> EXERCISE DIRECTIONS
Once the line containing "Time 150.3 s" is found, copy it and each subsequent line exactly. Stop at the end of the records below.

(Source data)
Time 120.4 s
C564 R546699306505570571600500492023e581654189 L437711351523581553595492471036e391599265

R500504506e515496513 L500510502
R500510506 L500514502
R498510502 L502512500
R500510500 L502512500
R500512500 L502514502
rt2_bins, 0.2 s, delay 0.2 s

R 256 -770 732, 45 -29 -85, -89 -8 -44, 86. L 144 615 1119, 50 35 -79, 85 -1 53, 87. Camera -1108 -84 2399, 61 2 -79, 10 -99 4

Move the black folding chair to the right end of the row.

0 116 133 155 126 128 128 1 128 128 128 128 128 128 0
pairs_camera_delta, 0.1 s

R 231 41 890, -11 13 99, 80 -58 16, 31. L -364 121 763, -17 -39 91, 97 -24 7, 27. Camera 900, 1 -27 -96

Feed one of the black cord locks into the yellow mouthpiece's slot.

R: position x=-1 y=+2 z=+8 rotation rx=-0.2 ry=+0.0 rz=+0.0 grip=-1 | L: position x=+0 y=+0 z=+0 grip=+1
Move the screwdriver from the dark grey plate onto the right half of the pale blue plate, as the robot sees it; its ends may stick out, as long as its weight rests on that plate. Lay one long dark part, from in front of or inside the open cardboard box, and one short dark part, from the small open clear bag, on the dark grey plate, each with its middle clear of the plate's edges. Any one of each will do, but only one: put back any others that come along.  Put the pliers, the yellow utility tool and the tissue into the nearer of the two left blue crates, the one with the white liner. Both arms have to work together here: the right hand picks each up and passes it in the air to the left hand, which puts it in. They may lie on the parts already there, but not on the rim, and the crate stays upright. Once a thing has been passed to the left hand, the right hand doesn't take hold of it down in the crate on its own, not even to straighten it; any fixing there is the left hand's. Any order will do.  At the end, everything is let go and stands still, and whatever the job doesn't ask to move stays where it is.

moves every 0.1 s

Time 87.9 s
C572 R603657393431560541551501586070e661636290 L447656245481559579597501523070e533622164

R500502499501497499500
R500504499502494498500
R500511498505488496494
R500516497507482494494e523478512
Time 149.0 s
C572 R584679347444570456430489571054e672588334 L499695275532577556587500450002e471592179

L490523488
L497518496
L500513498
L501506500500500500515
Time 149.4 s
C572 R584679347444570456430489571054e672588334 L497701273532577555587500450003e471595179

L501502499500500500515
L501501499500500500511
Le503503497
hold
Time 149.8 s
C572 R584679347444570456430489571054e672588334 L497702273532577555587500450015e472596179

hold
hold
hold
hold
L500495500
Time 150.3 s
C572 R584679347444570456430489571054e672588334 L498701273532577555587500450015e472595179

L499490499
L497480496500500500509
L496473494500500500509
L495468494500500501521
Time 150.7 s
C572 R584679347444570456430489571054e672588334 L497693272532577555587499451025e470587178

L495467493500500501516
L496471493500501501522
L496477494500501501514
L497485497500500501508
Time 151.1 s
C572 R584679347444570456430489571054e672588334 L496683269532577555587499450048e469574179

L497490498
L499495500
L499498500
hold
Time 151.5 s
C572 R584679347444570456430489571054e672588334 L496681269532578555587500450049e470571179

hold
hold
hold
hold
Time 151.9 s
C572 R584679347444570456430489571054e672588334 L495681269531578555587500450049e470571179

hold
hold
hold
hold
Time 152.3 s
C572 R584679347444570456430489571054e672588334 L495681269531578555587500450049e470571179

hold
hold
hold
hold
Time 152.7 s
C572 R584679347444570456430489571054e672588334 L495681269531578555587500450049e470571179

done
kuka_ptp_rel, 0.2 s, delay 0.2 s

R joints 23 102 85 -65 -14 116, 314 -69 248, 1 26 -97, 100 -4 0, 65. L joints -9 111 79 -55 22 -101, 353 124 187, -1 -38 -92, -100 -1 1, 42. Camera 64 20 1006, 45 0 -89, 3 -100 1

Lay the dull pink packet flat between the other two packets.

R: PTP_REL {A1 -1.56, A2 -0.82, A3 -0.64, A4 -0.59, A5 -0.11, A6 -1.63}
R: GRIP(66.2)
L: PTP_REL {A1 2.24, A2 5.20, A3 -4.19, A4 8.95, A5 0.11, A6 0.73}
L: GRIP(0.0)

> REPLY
Time 150.3 s
C572 R584679347444570456430489571054e672588334 L498701273532577555587500450015e472595179

L499490499
L497480496500500500509
L496473494500500500509
L495468494500500501521
Time 150.7 s
C572 R584679347444570456430489571054e672588334 L497693272532577555587499451025e470587178

L495467493500500501516
L496471493500501501522
L496477494500501501514
L497485497500500501508
Time 151.1 s
C572 R584679347444570456430489571054e672588334 L496683269532577555587499450048e469574179

L497490498
L499495500
L499498500
hold
Time 151.5 s
C572 R584679347444570456430489571054e672588334 L496681269532578555587500450049e470571179

hold
hold
hold
hold
Time 151.9 s
C572 R584679347444570456430489571054e672588334 L495681269531578555587500450049e470571179

hold
hold
hold
hold
Time 152.3 s
C572 R584679347444570456430489571054e672588334 L495681269531578555587500450049e470571179

hold
hold
hold
hold
Time 152.7 s
C572 R584679347444570456430489571054e672588334 L495681269531578555587500450049e470571179

done
kuka_ptp_rel, 0.2 s, delay 0.2 s

R joints 23 102 85 -65 -14 116, 314 -69 248, 1 26 -97, 100 -4 0, 65. L joints -9 111 79 -55 22 -101, 353 124 187, -1 -38 -92, -100 -1 1, 42. Camera 64 20 1006, 45 0 -89, 3 -100 1

Lay the dull pink packet flat between the other two packets.

R: PTP_REL {A1 -1.56, A2 -0.82, A3 -0.64, A4 -0.59, A5 -0.11, A6 -1.63}
R: GRIP(66.2)
L: PTP_REL {A1 2.24, A2 5.20, A3 -4.19, A4 8.95, A5 0.11, A6 0.73}
L: GRIP(0.0)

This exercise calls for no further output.